Agoda gehört zur gleichen Gruppe wie Booking und hat seinen Hauptsitz in Singapur. Im asiatischen Raum ist Agoda eine der verbreitetsten Buchungsplattformen. Die Masche des Unternehmens ist einfach: Mit scheinbar gigantischen Rabatten von 50, 60 oder mehr als 80 Prozent lockt das Unternehmen Kunden an. Um solche Rabatte gewähren zu können, gibt die Plattform einfach höhere Standardpreise an. Auf die Anfrage von «Espresso» hat Agoda nicht reagiert.

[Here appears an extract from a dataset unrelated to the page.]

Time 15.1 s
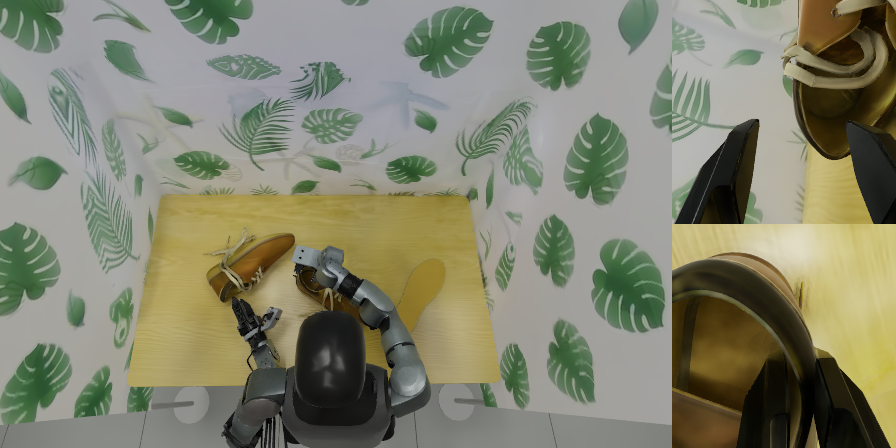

Beispiele für die Agoda-Phantasiepreise:
«Uns bringt das in Teufels Küche», sagt Krone-Direktor Roger Jutzi. Denn der Gast komme dann mit der Erwartung, in einem Zimmer für 780 Franken zu übernachten. «Da ist man von Anfang an enttäuscht.» Vor allem würden die Kunden glauben, die Standardpreise, welche Agoda angibt, stammten vom Hotel selbst. «Und das ist definitiv nicht so.»
Rufschädigend für Hotels
Bei Hotelleriesuisse kennt man die Masche von Agoda. Und dem Dachverband der Schweizer Hotels sind auch andere Plattformen bekannt, die das so machen. «Agoda ist kein Einzelfall», sagt Geschäftsleitungsmitglied Thomas Allemann auf Anfrage. Aus zwei Gründen sei das ärgerlich: Einerseits würden Kunden getäuscht, andererseits könne es rufschädigend sein für Hotelbetriebe, wenn derart hohe Standardpreise kommuniziert würden.
Dagegen vorzugehen sei schwierig, sagt Allemann: «Grundsätzlich muss der Hotelier als Geschädigter intervenieren, da es sich um unlauteren Wettbewerb handelt.» Das sei aufwändig und kostspielig.
Klage unwahrscheinlich
Dass ein Hotel tatsächlich Geld in die Hand nimmt und gegen Agoda klagt, scheint unwahrscheinlich. Vor allem auch deshalb, weil unklar ist, ob überhaupt das Schweizerische Gesetz gegen den unlauteren Wettbewerb (UWG) zum Tragen kommt in diesem Fall. Das müsste zunächst durch ein Gericht geklärt werden, heisst es beim Staatssekretariat für Wirtschaft Seco. Und selbst wenn das Schweizerische Recht angewendet werden könnte: «Es wäre sehr schwierig, das UWG gegenüber einem Unternehmen mit Sitz in Singapur durchzusetzen.»
Roger Jutzi vom Hotel Krone Unterstrass in Zürich hofft, dass sich nun noch mehr betroffene Betriebe beim Dachverband Hotelleriesuisse melden. «Wenn wir mehr Betriebe sind mit dem gleichen Problem, können wir auch mehr Macht ausüben auf diese unseriösen Plattformen.»